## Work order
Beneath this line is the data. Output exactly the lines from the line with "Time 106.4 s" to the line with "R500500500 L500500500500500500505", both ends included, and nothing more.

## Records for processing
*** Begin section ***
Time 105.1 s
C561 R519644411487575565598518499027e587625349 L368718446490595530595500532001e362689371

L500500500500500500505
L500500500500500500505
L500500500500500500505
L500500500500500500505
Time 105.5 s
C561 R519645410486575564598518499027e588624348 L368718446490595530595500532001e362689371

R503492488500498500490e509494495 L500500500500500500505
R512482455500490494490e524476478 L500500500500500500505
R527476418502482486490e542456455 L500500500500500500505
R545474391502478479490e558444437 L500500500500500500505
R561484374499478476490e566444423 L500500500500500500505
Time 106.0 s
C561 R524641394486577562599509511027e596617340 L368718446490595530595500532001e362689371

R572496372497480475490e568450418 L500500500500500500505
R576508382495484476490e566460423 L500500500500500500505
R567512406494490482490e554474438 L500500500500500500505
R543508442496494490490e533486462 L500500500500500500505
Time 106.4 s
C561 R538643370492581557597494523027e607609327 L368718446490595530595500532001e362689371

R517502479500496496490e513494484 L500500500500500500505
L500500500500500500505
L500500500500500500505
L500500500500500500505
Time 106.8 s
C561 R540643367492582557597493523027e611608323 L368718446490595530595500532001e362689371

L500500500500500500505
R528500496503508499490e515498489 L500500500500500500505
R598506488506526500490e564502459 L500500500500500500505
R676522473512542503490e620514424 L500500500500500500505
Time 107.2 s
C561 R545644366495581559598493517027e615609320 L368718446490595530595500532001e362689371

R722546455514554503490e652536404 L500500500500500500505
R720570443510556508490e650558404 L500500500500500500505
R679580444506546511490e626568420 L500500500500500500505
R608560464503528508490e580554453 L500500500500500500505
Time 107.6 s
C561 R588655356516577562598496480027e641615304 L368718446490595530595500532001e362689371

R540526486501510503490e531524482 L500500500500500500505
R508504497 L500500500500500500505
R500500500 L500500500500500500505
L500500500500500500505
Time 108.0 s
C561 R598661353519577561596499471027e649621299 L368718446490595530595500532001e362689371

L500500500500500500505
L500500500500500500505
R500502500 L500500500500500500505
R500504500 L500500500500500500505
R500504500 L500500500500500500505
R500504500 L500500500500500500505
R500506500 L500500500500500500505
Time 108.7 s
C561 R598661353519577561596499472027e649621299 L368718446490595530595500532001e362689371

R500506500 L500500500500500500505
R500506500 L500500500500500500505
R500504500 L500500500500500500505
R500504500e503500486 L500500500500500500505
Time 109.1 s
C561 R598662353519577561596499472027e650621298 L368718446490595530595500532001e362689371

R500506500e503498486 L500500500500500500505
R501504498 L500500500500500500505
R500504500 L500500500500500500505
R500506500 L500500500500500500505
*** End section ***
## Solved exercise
Time 106.4 s
C561 R538643370492581557597494523027e607609327 L368718446490595530595500532001e362689371

R517502479500496496490e513494484 L500500500500500500505
L500500500500500500505
L500500500500500500505
L500500500500500500505
Time 106.8 s
C561 R540643367492582557597493523027e611608323 L368718446490595530595500532001e362689371

L500500500500500500505
R528500496503508499490e515498489 L500500500500500500505
R598506488506526500490e564502459 L500500500500500500505
R676522473512542503490e620514424 L500500500500500500505
Time 107.2 s
C561 R545644366495581559598493517027e615609320 L368718446490595530595500532001e362689371

R722546455514554503490e652536404 L500500500500500500505
R720570443510556508490e650558404 L500500500500500500505
R679580444506546511490e626568420 L500500500500500500505
R608560464503528508490e580554453 L500500500500500500505
Time 107.6 s
C561 R588655356516577562598496480027e641615304 L368718446490595530595500532001e362689371

R540526486501510503490e531524482 L500500500500500500505
R508504497 L500500500500500500505
R500500500 L500500500500500500505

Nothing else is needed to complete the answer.